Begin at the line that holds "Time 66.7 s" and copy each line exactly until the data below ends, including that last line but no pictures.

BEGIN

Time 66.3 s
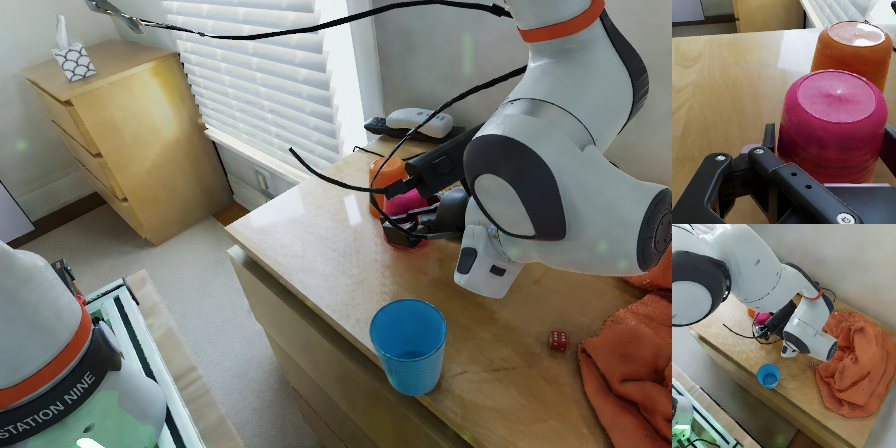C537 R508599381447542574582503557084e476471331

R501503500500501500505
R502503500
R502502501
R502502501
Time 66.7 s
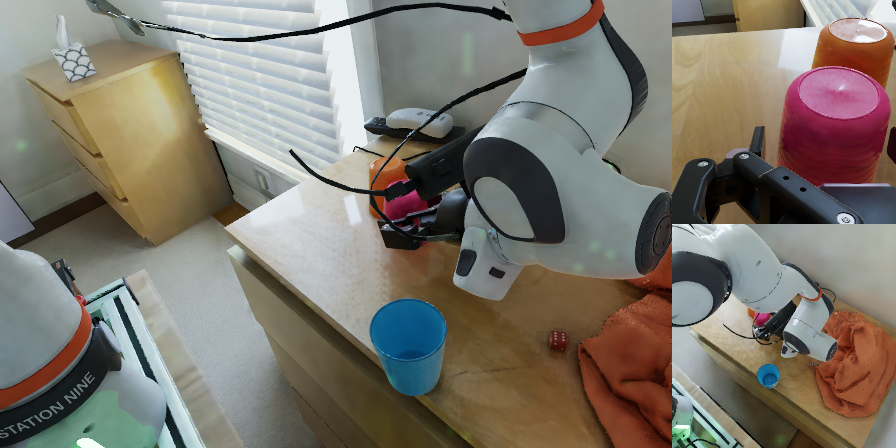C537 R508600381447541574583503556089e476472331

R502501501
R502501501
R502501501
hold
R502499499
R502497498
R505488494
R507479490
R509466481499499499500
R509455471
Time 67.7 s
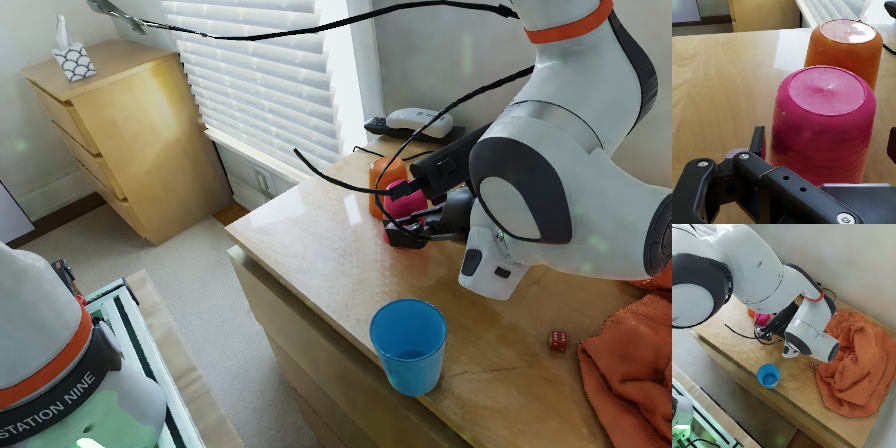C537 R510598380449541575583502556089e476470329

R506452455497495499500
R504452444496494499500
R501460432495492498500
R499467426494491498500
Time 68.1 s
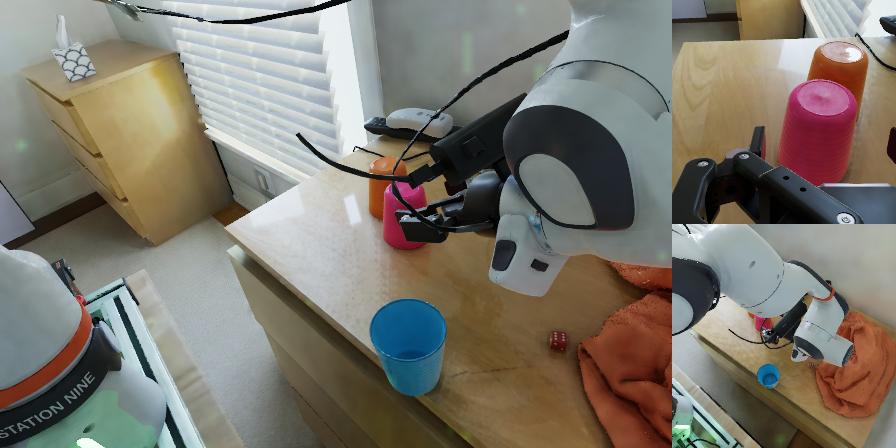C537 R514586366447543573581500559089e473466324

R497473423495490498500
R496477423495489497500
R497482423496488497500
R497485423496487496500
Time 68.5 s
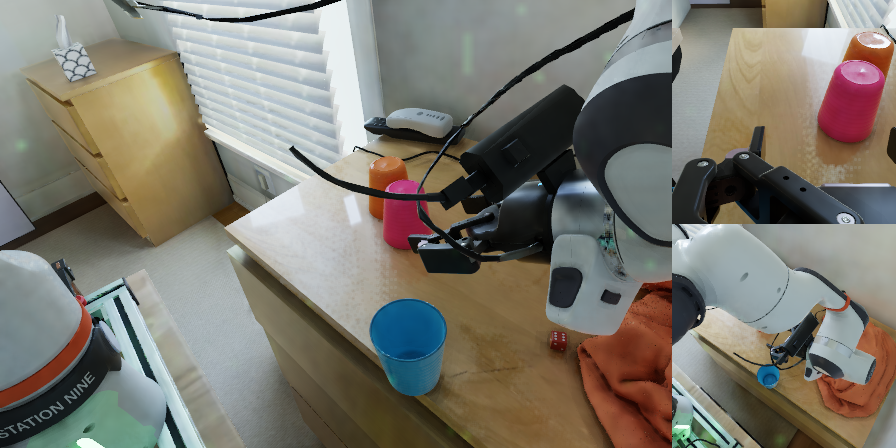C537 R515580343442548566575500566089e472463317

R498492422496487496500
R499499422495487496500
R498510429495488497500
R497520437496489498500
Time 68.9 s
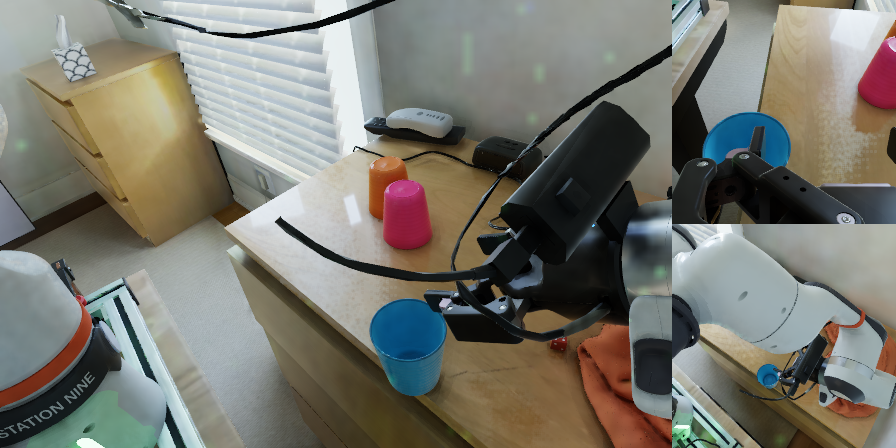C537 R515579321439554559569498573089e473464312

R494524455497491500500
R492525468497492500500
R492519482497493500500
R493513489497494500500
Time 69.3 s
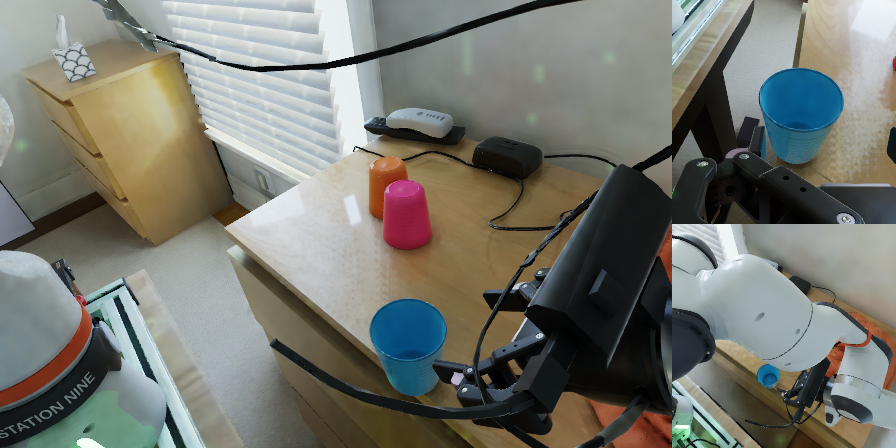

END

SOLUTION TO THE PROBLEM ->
Time 66.7 s
C537 R508600381447541574583503556089e476472331

R502501501
R502501501
R502501501
hold
R502499499
R502497498
R505488494
R507479490
R509466481499499499500
R509455471
Time 67.7 s
C537 R510598380449541575583502556089e476470329

R506452455497495499500
R504452444496494499500
R501460432495492498500
R499467426494491498500
Time 68.1 s
C537 R514586366447543573581500559089e473466324

R497473423495490498500
R496477423495489497500
R497482423496488497500
R497485423496487496500
Time 68.5 s
C537 R515580343442548566575500566089e472463317

R498492422496487496500
R499499422495487496500
R498510429495488497500
R497520437496489498500
Time 68.9 s
C537 R515579321439554559569498573089e473464312

R494524455497491500500
R492525468497492500500
R492519482497493500500
R493513489497494500500
Time 69.3 s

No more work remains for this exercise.